Nous sommes dans une chambre de motel. L'éclairage allogène est trop fort ce qui rend la pièce surexposée. Un couple fait l'amour sur un lit d'eau sans drap. Leur peau humide colle sur le plastique blanc du lit. Ils sont nus et imberbes.

John Free : Pourquoi tu pleures, miss cuisse lisse ?

Osaka : Tais-toi.

John Free :
Tell me miss sexy, pourquoi les larmes, si tu jouis ? Si tu veux, on arrête.

Osaka : T’es formidable.

John Free : De qui tu parles ?

Osaka : J’en connais pas moi des crocodiles qui lâchent leurs proies sans avoir craché leur petit oiseau.

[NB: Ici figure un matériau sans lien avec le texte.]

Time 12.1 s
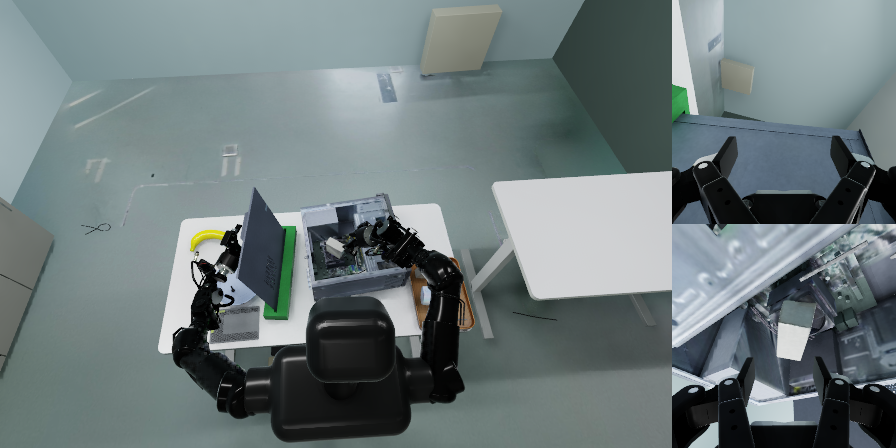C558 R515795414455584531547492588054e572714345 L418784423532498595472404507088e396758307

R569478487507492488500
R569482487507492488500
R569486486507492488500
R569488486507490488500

John Free : Je connais personne qui a vu un crocodile.

Osaka : Moi, j’en ai vu, en Floride.

John Free : Qu’est-ce qui se passe ? Qu’est-ce que t’as ?

Osaka : Chante-moi une chanson.

John Free : Comment ça, chante-moi une chanson ?

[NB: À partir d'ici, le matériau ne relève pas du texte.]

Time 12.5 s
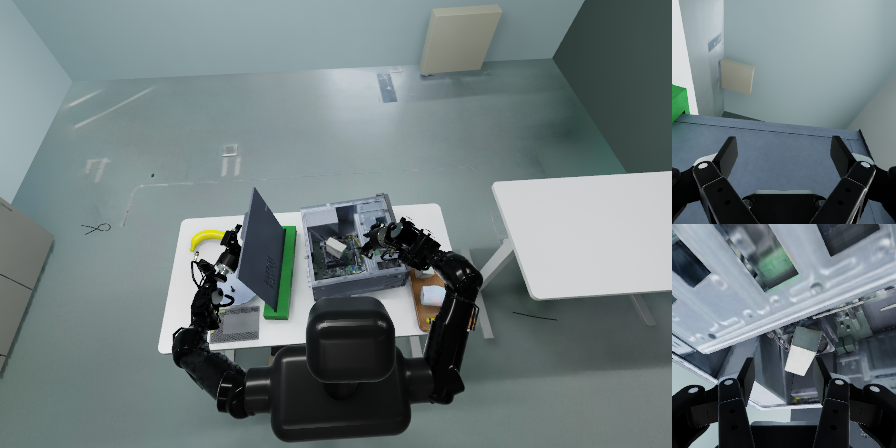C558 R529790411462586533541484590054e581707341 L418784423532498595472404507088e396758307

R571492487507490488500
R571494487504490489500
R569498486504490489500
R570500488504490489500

Osaka : Continue à me baiser, pis chante moi une chanson, je te dis, ça me donnera l’impression que tu écoutes pas.

John Free :
Voyons.

Osaka : S’il te plaît.

John Free : Qu’est-ce que tu veux que je chante ?

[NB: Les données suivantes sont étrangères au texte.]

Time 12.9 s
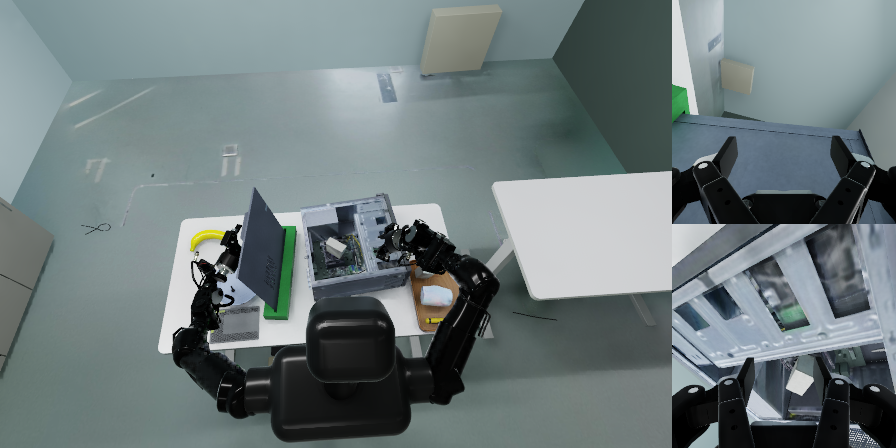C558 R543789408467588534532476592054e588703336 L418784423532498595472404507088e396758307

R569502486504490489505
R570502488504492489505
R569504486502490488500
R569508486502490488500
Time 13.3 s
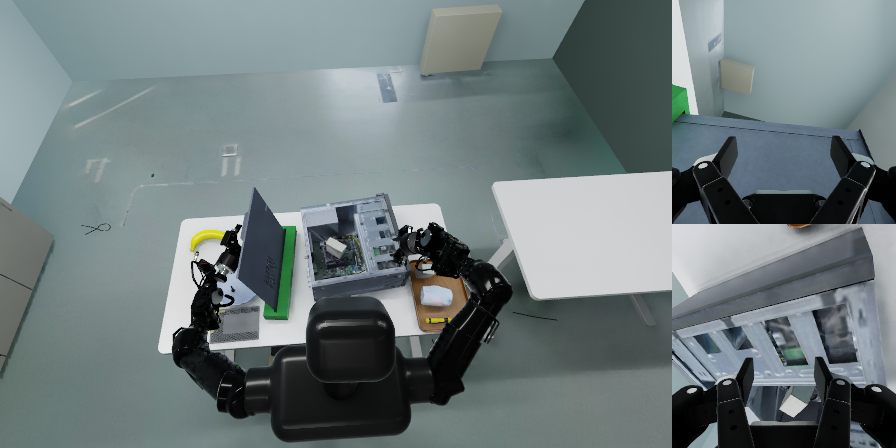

Osaka : N’importe quoi, mais va jusqu’au bout de la toune, pis si j’ai pas fini, recommence-la au début. Jure que tu vas le faire, que tu vas pas arrêter.

John Free : Pourquoi, merde ?

Osaka : Jure sinon je m’en vais et on ne se revoit jamais. Jure.

John Free : Ok, Ok, je le jure.

Osaka : Vas-y chante.

John Free : Yes sir. (Il chante).

Osaka : Tu sais mon ventre, la butte en haut de mon sexe que tu aime tant, tu sais mon ventre, le bout du tunnel où ton pénis est lové, mon petit ventre, et bien, en dessous de la peau que tu aime mordre, en dessous du nombril que tu chatouille du bout de ta langue, en dessous, c’est une ville bombardée, c’est le désert sale, un dépotoir sec, un vieux sac souillé. Mon petit labo à bébé, c’est un vieux char rouillé par où passe le vent, un vieux char dans une cour à scrap abandonné, c’est une histoire du passé, un rêve d’hiver. Je ne pourrais jamais enfanter. Le salaud en blanc au regard d’azote, aux gants givrés, il me l’a dit. Il me l’a montré sur ses petits schémas, sur son écran. Il y a rien à faire. (Peu à peu, il arrête de chanter). C’est un trou noir, mon utérus, un sac vide, un cimetière à fœtus, une cause perdu de plus. Arrête pas de chanter, mon salaud, t’a juré, mon beau salaud, t’as juré… (Elle lui martèle le ventre, il recommence). Fais-moi jouir, mon enfant de chienne, fais moi jouir… Le dégueulasse aseptisé, il me l’a montré, avec les x-rays, les éprouvettes et les graphiques. Fais moi jouir, mets de l’eau dans mon désert, enfonce-moi des lames de rasoirs si tu veux, je veux un enfant de toi, merde, je veux une enfant de toi, me comprends-tu ? Pourquoi tu pleurs ?

(Il continue de chanter).

Osaka : La prochaine fois, on fera l’amour sous la douche.